The Museum of Impossible Desires by Stephanie Carpenter
Share/Bookmark



Most of Stephanie Carpenter’s stories have photographs in them somewhere. She currently teaches creative writing and American literature at Michigan Tech University. Her work has appeared in Big Fiction, Crab Orchard Review, Avery, and elsewhere.







“A museum is a sign of resistance,” says X, an effort at “cultural preservation.” But what’s left to preserve? Every actual museum, library, school, church, hospital, laboratory, power plant is gone. They were obliterated in seconds, targets of a strike we couldn’t have fathomed.
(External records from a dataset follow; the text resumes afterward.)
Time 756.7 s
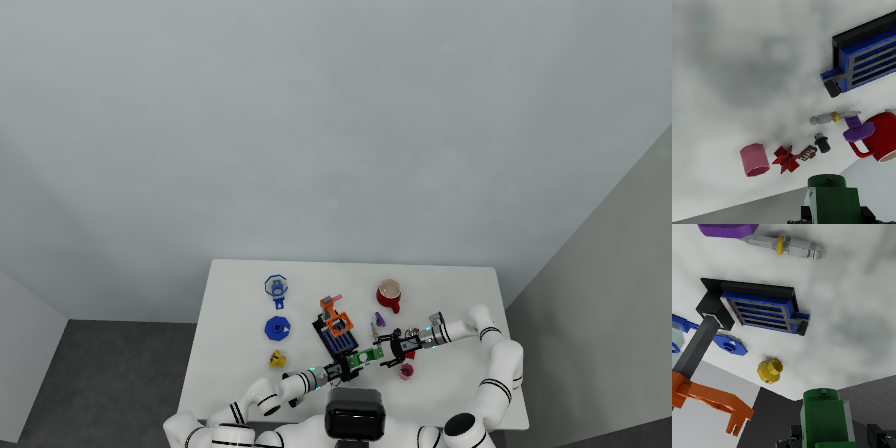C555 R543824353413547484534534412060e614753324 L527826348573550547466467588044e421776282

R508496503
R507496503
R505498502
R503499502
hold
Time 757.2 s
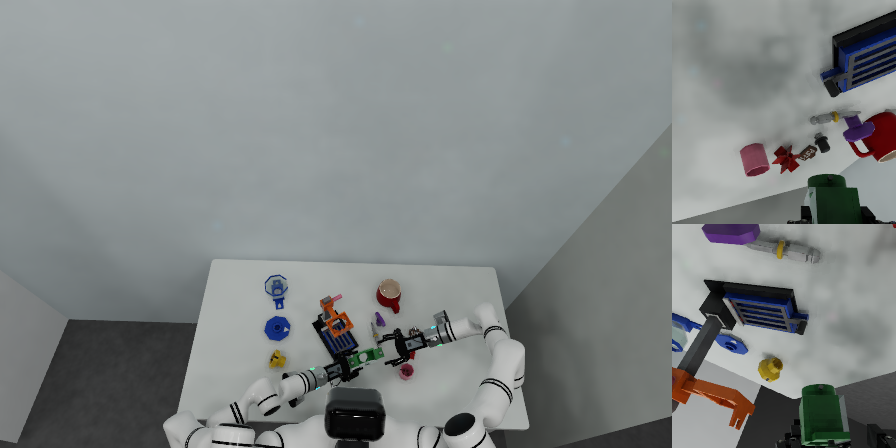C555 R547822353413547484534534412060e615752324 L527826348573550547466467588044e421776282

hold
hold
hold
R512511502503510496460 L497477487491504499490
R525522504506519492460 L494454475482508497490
Still, I let X persuade me that “any rebuilding has value.” We set out to find this underground museum he’s heard about, looking for a tenement with green earthquake braces. Such braces went up after the quake of ’13, as retrofitting against “the next big one.” I never expected to be nostalgic for that fear.

X calls our new world a “habitat;” he terms us not survivors, but experimental subjects. The other survivors we’ve met are like us: young, fit, male. Always male. In three months, we have neither seen nor heard of a living female. How long will it take the species to die out, if we can no longer reproduce? Is this the experimental question? We can only speculate; we receive no communications from the experimenters.
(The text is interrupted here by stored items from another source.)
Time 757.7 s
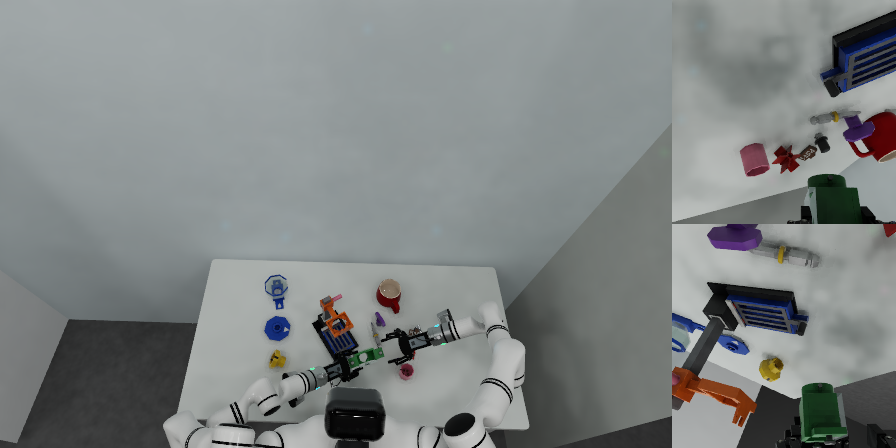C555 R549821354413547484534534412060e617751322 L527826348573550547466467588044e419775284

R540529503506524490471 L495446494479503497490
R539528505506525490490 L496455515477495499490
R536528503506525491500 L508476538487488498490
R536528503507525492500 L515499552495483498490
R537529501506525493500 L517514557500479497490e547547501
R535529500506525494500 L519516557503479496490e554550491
Now X and I scale a brace, clambering, as X was directed, through a second-story window and into what was formerly an apartment.
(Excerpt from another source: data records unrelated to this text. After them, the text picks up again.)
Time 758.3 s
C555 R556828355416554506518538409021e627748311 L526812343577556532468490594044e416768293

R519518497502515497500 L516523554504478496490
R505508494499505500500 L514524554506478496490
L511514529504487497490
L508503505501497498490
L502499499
Welcome—to the Museum of Impossible Desires! The greeting is graffitied across the room’s far wall. Every other surface is plastered in advertisements, for automobiles, cell phones, cameras, e-readers. A coffee table, the room’s only furnishing, holds tattered magazines, paste jars. Display your desire, urges a tented sign. I’d been shopping for a treadmill when the change came. I’d wanted to run miles in my basement. There’s no use recollecting that. X keeps moving; I follow.

The corridor’s walls are densely studded with Illuminations. Lightbulbs of every size—grey now, dead. False suns, explains a sign, devices to defy circadian rhythms. The dining room is mirrored with Distractions, the blank screens of televisions, computers, tablets. Substitute realities, for when ours became too stifling. An igloo made of ice cube trays fills the former kitchen. X crawls inside, but I don’t play along. I’m exasperated already with this “museum.” We were decadent, yes—did we deserve decimation?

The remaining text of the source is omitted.